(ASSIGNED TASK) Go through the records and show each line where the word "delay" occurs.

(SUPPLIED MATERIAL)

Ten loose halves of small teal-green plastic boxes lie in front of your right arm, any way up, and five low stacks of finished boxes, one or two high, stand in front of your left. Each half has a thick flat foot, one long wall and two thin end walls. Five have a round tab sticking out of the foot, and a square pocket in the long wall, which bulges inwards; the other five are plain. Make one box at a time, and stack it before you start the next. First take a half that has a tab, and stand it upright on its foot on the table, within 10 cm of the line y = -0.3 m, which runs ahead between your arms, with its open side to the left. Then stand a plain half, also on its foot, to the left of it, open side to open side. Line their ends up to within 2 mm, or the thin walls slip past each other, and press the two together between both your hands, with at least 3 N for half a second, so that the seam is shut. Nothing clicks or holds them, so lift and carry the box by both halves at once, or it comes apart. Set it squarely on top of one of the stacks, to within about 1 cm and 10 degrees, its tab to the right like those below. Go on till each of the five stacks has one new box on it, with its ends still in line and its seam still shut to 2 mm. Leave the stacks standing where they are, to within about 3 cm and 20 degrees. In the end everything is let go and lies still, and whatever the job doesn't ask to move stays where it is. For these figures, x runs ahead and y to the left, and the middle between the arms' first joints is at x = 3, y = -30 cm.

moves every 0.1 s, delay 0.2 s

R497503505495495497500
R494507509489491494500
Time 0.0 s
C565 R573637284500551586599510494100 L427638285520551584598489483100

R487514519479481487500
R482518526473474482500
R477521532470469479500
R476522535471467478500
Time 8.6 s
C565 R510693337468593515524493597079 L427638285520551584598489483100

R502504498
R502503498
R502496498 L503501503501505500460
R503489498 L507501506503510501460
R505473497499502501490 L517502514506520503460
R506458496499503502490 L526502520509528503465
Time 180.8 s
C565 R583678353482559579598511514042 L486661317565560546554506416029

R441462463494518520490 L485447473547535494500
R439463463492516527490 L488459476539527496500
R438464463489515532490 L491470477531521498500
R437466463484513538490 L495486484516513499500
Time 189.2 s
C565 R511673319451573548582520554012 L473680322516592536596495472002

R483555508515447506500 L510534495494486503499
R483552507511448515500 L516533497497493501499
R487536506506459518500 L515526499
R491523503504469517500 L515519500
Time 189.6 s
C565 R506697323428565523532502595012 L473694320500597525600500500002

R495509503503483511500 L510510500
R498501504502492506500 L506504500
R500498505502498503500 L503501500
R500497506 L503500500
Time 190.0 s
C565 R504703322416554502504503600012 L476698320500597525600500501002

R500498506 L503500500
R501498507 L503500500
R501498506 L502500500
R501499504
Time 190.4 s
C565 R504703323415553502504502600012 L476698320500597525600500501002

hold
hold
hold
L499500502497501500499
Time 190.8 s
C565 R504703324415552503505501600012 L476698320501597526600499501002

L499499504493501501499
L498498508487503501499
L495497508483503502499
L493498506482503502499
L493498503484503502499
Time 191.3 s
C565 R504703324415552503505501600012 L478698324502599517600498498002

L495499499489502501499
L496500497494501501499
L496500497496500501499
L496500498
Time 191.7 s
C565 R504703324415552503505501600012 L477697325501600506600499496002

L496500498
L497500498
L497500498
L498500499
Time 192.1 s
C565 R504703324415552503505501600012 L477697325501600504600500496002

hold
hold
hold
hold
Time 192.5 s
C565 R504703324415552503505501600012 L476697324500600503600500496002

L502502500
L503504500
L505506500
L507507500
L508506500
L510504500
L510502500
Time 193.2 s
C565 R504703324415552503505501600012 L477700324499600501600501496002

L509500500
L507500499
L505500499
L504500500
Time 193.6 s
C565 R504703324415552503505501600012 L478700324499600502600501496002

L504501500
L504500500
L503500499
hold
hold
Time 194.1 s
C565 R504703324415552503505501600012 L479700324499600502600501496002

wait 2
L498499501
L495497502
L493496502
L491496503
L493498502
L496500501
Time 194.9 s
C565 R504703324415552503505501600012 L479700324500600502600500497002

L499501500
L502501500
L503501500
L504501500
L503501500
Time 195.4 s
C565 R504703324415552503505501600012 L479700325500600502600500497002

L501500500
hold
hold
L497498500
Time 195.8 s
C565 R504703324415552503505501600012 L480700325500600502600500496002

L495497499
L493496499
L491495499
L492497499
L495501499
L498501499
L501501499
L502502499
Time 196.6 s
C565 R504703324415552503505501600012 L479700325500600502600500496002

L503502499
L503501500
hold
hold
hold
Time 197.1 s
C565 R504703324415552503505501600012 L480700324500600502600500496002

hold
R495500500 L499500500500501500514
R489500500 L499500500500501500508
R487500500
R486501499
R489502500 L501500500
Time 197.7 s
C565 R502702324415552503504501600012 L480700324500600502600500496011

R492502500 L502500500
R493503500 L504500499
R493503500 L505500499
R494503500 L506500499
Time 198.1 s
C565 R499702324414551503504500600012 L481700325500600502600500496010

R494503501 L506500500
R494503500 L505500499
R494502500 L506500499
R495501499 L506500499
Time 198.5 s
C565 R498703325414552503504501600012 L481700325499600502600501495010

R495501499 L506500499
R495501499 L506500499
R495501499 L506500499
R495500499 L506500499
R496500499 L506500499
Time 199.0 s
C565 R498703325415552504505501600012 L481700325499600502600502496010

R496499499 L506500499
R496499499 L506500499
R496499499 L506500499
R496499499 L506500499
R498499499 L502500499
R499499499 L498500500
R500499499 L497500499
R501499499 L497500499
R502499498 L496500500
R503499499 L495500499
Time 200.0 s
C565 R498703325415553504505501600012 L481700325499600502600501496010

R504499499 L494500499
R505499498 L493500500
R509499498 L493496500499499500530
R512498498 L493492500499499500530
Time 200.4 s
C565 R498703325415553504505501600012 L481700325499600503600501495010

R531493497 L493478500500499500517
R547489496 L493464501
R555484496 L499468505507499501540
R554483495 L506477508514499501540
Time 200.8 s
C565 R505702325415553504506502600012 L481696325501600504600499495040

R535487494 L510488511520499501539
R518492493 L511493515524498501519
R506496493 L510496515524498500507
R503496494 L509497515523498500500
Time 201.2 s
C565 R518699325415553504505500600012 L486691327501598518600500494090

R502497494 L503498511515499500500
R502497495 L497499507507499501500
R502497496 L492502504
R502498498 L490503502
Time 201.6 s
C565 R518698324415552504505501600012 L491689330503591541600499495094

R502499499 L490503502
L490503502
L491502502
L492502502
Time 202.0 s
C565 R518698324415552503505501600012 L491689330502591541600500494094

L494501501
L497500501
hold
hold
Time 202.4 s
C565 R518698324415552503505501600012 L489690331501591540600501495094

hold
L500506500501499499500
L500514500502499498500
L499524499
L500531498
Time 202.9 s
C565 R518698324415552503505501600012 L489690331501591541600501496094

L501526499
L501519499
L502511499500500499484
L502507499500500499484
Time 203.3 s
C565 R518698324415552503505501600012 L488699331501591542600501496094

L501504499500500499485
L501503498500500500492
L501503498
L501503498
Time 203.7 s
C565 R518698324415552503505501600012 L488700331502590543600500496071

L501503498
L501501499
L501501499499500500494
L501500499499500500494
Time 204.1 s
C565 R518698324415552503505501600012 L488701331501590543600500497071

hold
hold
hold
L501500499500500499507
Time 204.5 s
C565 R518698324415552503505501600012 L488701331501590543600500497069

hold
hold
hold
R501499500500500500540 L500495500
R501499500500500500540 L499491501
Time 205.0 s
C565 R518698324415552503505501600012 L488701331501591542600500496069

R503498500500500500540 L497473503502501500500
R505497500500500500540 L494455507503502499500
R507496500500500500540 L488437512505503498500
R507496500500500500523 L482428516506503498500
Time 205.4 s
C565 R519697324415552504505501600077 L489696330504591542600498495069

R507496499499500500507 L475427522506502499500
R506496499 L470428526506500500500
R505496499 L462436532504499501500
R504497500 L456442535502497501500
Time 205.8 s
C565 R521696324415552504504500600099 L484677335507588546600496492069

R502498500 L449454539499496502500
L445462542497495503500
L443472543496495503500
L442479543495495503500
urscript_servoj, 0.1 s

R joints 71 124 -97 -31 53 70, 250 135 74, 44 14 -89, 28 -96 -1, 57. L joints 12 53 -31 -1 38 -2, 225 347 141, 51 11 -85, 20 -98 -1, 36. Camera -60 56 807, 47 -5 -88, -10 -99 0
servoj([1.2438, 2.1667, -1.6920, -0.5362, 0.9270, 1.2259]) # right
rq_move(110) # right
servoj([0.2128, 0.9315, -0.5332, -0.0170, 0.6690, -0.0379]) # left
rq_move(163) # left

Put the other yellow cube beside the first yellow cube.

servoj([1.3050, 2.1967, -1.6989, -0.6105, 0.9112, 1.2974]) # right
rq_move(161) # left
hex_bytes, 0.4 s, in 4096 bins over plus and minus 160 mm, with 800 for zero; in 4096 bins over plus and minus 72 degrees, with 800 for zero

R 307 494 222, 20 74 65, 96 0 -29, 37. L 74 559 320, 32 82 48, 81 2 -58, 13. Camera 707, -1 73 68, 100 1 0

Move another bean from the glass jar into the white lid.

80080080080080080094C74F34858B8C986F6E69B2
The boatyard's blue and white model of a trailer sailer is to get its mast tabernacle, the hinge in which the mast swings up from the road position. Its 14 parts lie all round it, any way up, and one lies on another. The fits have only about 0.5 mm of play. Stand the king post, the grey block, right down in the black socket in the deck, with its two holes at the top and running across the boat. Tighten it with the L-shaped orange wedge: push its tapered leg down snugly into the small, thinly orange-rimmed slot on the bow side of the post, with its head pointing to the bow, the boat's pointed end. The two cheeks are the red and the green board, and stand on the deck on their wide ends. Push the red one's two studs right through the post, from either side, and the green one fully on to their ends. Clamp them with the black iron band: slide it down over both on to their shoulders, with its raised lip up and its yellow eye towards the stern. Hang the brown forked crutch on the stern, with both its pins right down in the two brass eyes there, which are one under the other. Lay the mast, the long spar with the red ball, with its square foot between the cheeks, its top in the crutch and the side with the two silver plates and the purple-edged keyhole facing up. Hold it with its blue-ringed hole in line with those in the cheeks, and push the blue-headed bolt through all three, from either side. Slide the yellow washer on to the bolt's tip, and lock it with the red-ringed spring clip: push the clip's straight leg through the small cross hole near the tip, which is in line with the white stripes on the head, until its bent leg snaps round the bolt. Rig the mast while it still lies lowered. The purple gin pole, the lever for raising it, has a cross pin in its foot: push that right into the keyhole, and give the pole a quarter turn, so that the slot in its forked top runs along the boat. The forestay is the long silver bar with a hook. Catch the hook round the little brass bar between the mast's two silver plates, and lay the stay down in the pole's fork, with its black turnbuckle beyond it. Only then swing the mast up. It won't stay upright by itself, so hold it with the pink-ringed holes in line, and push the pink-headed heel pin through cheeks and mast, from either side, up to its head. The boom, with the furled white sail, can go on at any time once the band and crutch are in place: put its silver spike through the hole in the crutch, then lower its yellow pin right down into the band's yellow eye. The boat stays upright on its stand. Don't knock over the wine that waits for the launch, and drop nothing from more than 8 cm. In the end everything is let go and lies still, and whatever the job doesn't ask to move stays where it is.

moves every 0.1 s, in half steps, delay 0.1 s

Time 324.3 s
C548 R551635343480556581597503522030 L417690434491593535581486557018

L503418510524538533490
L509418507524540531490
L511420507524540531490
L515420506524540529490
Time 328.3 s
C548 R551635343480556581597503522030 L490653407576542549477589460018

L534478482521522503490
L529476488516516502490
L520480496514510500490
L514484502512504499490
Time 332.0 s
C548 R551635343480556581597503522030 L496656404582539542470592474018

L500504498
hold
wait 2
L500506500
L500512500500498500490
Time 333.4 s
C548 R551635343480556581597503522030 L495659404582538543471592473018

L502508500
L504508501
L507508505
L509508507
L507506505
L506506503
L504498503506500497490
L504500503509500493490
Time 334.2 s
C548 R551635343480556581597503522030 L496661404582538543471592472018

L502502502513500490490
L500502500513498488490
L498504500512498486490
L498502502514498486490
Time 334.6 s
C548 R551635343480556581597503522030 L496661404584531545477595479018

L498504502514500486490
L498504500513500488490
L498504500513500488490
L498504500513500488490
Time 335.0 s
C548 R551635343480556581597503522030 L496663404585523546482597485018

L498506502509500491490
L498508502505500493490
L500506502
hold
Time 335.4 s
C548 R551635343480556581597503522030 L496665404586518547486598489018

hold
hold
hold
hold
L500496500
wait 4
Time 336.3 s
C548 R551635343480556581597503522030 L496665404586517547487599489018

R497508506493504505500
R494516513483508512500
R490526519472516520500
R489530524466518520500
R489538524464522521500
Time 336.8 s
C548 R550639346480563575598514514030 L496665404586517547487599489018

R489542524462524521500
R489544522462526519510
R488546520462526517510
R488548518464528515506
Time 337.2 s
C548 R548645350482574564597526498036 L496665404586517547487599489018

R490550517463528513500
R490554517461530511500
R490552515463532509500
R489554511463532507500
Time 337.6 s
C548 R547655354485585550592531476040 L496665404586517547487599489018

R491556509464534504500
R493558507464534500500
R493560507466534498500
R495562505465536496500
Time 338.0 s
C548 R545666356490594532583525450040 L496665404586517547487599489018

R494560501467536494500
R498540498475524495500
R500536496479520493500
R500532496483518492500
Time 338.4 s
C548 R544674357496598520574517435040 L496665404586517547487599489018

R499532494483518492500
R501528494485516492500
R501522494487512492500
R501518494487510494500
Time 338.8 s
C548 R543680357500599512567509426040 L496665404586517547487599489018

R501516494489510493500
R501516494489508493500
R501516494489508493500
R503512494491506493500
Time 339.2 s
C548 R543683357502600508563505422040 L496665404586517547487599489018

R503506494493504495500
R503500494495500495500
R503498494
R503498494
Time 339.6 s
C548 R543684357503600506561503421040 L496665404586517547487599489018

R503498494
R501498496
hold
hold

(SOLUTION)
moves every 0.1 s, delay 0.2 s
moves every 0.1 s, in half steps, delay 0.1 s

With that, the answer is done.